In this paper, we address this challenge by proposing
the novel concept of key-aggregate searchable encryption
(KASE), and instantiating the concept through a
concrete KASE scheme. The proposed KASE scheme
applies to any cloud storage that supports the searchable
group data sharing functionality, which means any
user may selectively share a group of selected files
with a group of selected users, while allowing the
latter to perform keyword search over the former. To
support searchable group data sharing the main requirements
for efficient key management are twofold.

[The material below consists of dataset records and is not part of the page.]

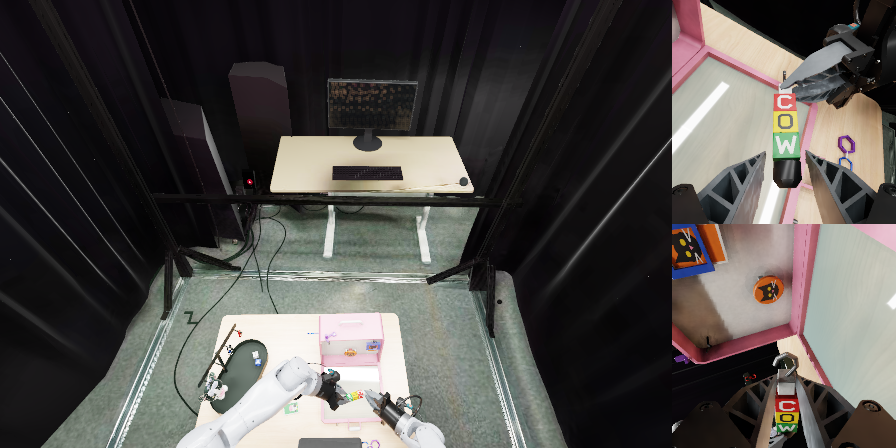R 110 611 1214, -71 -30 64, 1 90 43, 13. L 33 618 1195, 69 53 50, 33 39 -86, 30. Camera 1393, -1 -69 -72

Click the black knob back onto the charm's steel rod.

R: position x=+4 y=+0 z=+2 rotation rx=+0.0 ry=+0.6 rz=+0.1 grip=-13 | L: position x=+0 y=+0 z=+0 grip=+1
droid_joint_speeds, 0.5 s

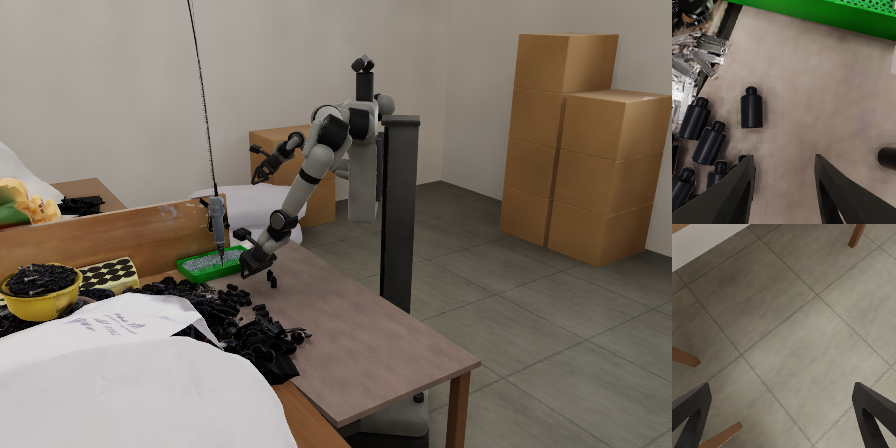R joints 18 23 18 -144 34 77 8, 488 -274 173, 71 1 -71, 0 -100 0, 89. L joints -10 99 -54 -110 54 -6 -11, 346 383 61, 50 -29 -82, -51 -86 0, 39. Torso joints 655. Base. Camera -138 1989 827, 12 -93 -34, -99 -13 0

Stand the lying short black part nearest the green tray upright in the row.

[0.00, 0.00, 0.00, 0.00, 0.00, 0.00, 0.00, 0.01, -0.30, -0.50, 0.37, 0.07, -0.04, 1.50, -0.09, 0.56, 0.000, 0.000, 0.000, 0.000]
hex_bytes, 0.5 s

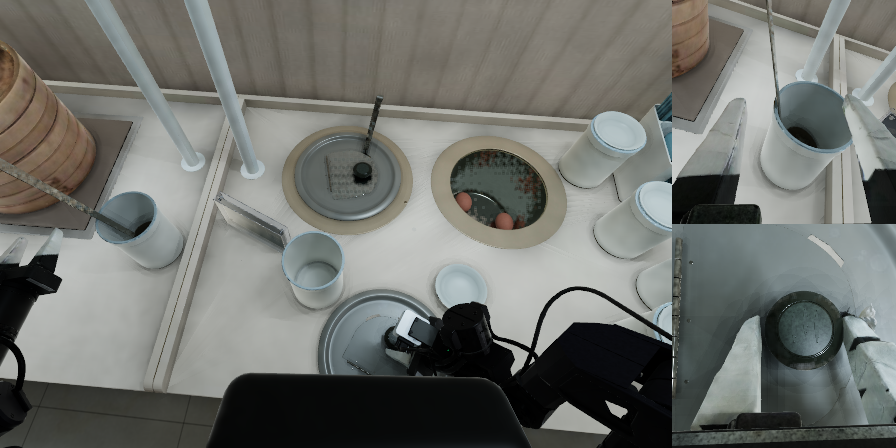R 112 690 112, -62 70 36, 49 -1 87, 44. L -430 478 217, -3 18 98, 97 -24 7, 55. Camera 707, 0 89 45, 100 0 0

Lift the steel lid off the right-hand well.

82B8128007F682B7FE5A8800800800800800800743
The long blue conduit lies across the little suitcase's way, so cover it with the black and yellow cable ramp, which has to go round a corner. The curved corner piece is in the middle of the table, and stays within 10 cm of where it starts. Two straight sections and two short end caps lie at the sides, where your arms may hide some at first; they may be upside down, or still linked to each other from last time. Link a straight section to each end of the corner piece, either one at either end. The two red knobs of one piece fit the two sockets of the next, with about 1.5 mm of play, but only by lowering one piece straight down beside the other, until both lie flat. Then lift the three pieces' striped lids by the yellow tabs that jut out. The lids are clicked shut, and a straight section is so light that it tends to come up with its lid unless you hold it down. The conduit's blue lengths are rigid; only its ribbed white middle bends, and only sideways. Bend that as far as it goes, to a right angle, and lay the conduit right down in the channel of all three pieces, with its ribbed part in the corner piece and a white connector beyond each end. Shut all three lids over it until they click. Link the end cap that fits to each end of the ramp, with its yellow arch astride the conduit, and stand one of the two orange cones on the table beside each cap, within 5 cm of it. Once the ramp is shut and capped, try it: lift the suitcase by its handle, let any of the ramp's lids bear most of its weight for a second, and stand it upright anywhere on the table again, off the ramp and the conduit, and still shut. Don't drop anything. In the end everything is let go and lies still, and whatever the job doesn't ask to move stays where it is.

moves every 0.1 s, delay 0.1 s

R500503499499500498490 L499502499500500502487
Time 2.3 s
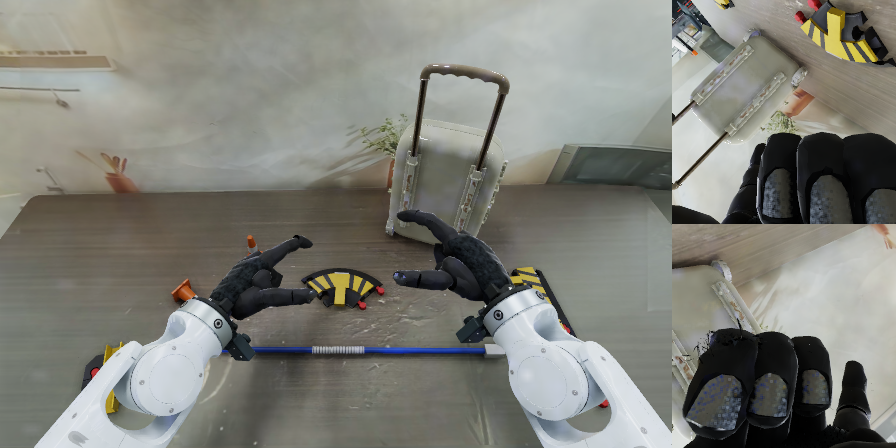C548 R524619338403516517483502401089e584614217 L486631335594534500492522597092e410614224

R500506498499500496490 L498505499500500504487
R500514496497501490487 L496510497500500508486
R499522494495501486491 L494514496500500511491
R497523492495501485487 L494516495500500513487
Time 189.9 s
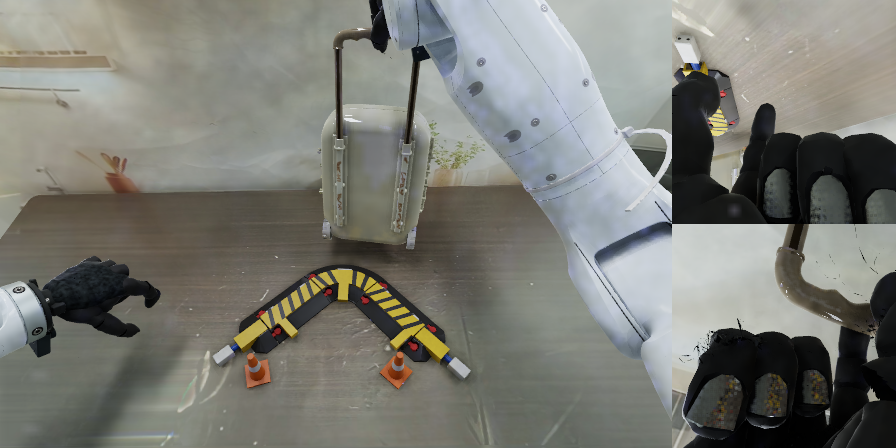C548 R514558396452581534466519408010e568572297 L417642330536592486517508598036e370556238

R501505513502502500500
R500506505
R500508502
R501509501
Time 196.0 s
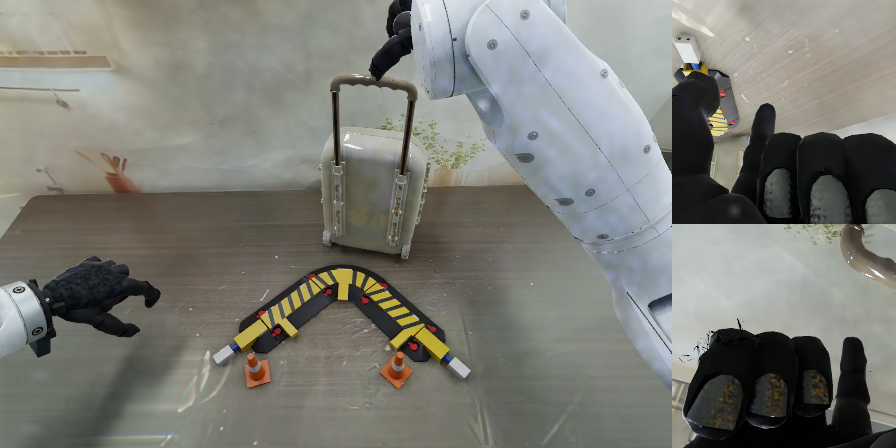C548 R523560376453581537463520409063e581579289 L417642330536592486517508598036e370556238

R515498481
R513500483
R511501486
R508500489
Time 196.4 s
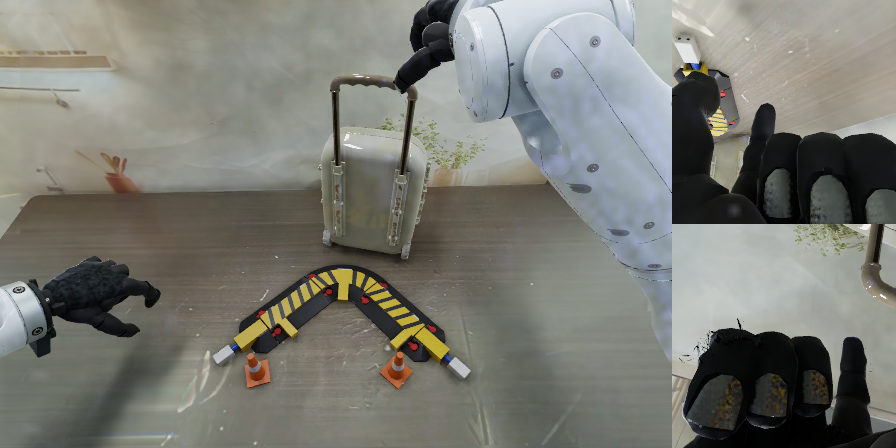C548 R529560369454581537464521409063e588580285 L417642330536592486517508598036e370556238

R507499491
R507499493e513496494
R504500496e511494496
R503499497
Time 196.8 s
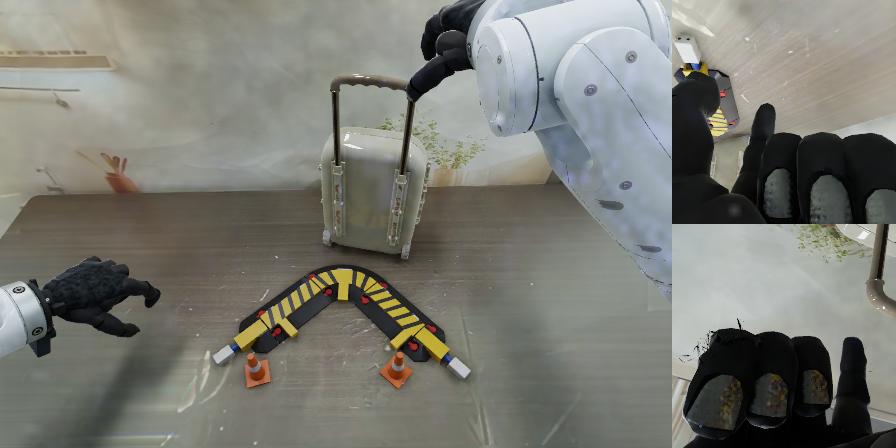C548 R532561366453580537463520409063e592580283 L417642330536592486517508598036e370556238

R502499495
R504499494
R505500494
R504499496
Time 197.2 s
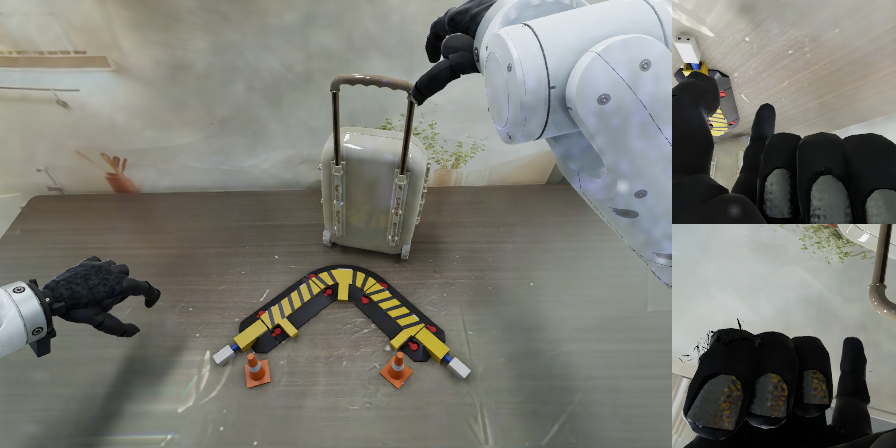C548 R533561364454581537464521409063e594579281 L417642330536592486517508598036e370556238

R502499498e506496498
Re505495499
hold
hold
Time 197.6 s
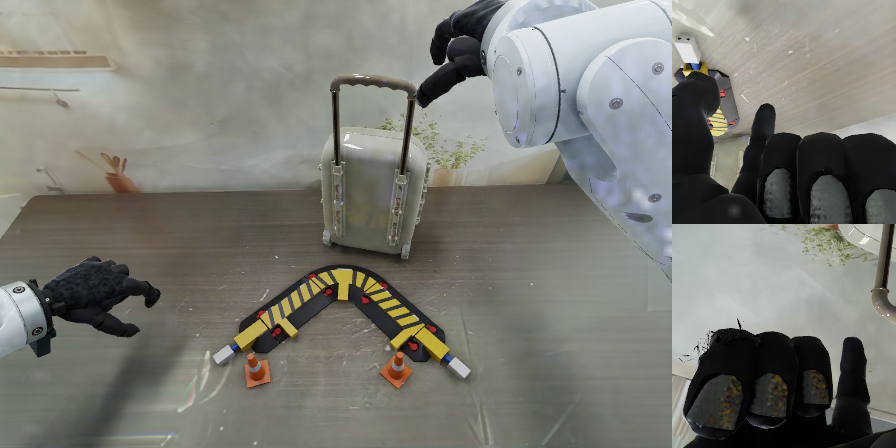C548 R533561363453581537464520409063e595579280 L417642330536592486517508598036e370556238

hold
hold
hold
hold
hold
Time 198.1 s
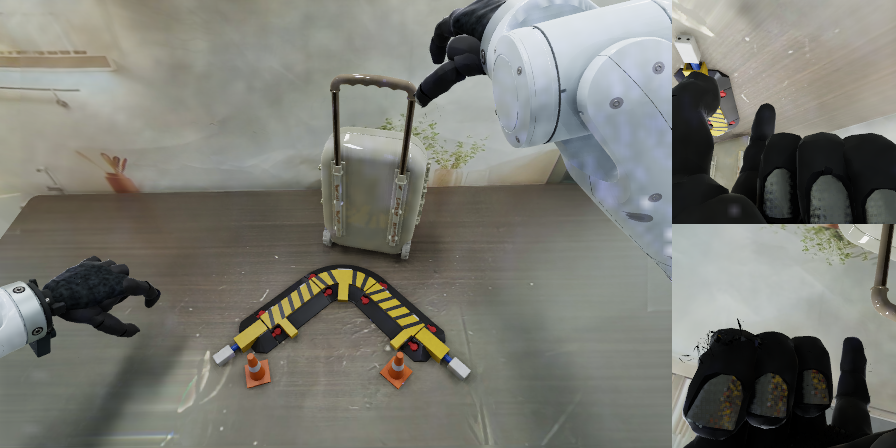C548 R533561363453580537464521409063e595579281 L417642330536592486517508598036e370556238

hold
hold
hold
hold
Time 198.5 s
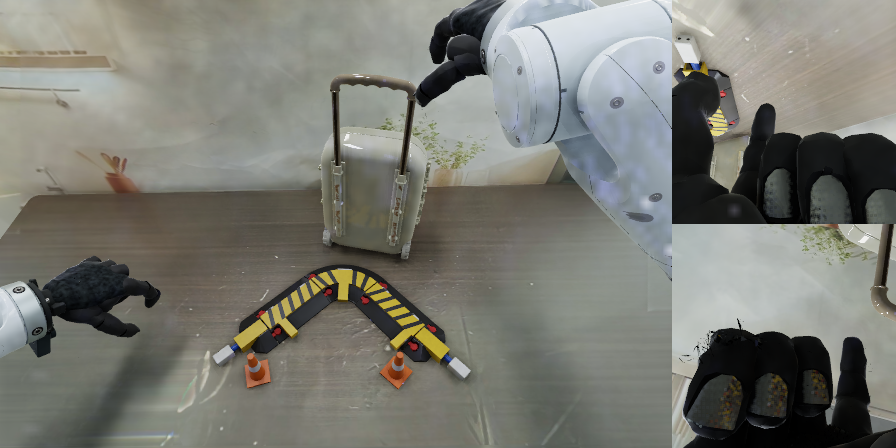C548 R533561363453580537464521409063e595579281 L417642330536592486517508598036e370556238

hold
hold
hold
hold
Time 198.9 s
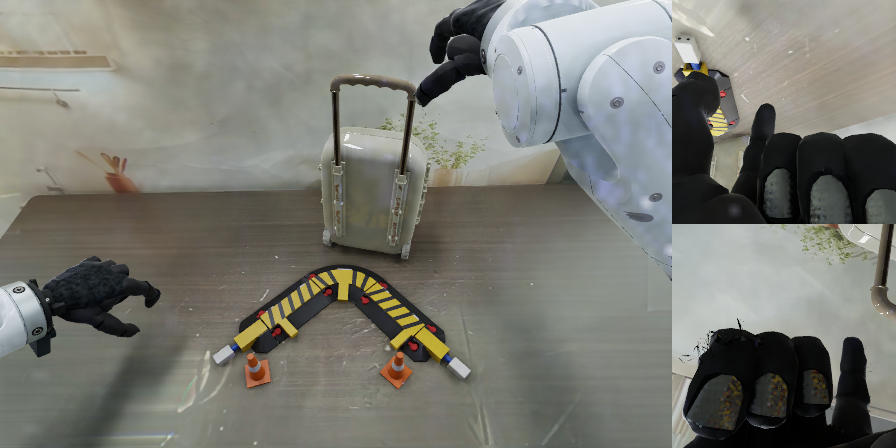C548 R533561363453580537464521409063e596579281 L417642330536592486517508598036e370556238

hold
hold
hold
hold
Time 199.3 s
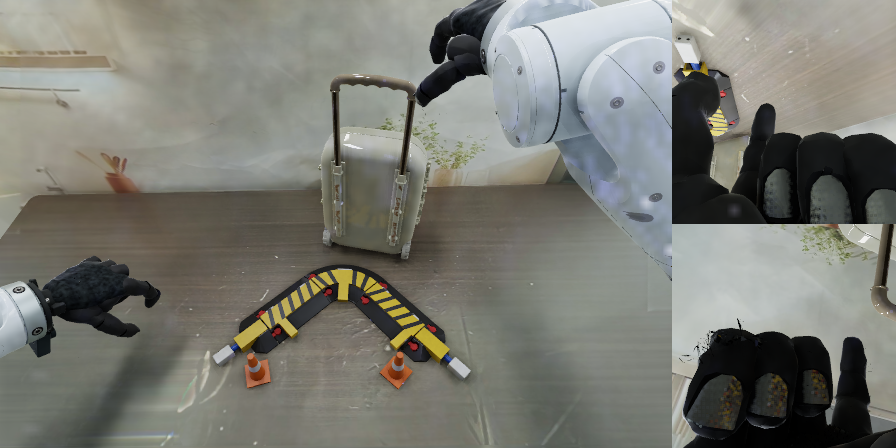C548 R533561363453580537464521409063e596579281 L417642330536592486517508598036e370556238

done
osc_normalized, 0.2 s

First, a data owner only needs to distribute a single
aggregate key (instead of a group of keys) to a user for
sharing any number of files. Second, the user only needs to
submit a single aggregate trapdoor (instead of a group of
trapdoors) to the cloud for performing keyword search over
any number of shared files. To the best of our knowledge,
the KASE scheme proposed in this paper is the first
known scheme that can satisfy both requirements (the
key-aggregate cryptosystem [4], which has inspired
our work, can satisfy the first requirement but not the
second).
Contributions. More specifically, our main contributions
are as follows.
1) We first define a general framework of keyaggregate
searchable encryption (KASE) composed
of seven polynomial algorithms for security
parameter setup, key generation, encryption,
key extraction, trapdoor generation, trapdoor
adjustment, and trapdoor testing. We then
describe both functional and security requirements
for designing a valid KASE scheme.
2) We then instantiate the KASE framework by
designing a concrete KASE scheme. After providing
detailed constructions for the seven algorithms,
we analyze the efficiency of the scheme,
and establish its security through detailed analysis.
3) We discuss various practical issues in building
an actual group data sharing system based on
the proposed KASE scheme, and evaluate its
performance. The evaluation confirms our system
can meet the performance requirements of
practical applications.
The rest of the paper is organized as follows. First,
we review some background knowlege in Section 2.
We then define the general KASE framework in Section

1. We describe related work in Section 4. We
   design a concrete KASE scheme and analyze its efficiency
   and security in Section 5. We implement and
   evaluate a KASE-based group data sharing system in
   Section 6. Finally, we conclude the paper in Section 7.